Overview
Skills
Job Details
Role: Cloud Data Engineer
Location: 5 days onsite at McLean VA
Duration: 6+ Months Contract
Job Description:
In this project raw data about Loans and Public Finances is collected from various sources and stored on Amazon S3 in Raw format. Multiple ETL process are used to ingest data from S3 location to target Snowflake.
PySpark, Talend, IICS, Python and Shell Scripts are used to perform ETL operations on data in the database and stored in Snowflake warehouse for consumers. BMC control-M tool is used for orchestration of ETL jobs involved in data migration pipeline. Jenkins Pipeline and bitbucket are used to store and promote code to higher environments.
Modernized Data Ingestion: Actively contributed to migrating legacy flat file ingestion processes to the Informatica Intelligent Cloud Services (IICS) framework.
Pioneered API Integration: First to design, develop, and implement an IICS data ingestion pipeline utilizing external API calls.
Control-M Orchestrations: Designed and developed Control-M orchestration workflows for multiple use cases, including IICS, BYOL, File Watcher, Stored Procedures on Snowflake, Talend, and OS commands/scripts.

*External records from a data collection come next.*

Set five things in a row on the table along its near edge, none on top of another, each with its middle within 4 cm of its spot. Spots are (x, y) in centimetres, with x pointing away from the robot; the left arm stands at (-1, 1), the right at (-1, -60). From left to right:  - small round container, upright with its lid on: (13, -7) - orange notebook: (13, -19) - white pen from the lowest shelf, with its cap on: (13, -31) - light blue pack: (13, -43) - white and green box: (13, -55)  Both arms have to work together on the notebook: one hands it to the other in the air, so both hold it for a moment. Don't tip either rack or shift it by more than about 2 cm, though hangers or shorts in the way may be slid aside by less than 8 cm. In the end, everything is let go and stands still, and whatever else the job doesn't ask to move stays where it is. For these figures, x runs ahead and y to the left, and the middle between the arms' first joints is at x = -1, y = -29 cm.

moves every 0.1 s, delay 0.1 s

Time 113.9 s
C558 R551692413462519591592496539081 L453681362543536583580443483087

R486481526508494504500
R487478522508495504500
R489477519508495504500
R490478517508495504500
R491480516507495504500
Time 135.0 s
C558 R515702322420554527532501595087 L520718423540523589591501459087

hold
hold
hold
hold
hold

Snowflake Integration: Developed Snowflake SQL stored procedures to generate and load data for DMC into Splunk dashboards.
Performance Optimization: Enhanced performance of data ingestion by optimizing stored procedures, achieving a 50% improvement.
IICS and Snowflake Integration: Built multiple IICS workflows to execute stored procedures within Snowflake environments.
Problem Solving and Innovation: Identified and implemented workarounds to overcome platform limitations in Control-M and IICS.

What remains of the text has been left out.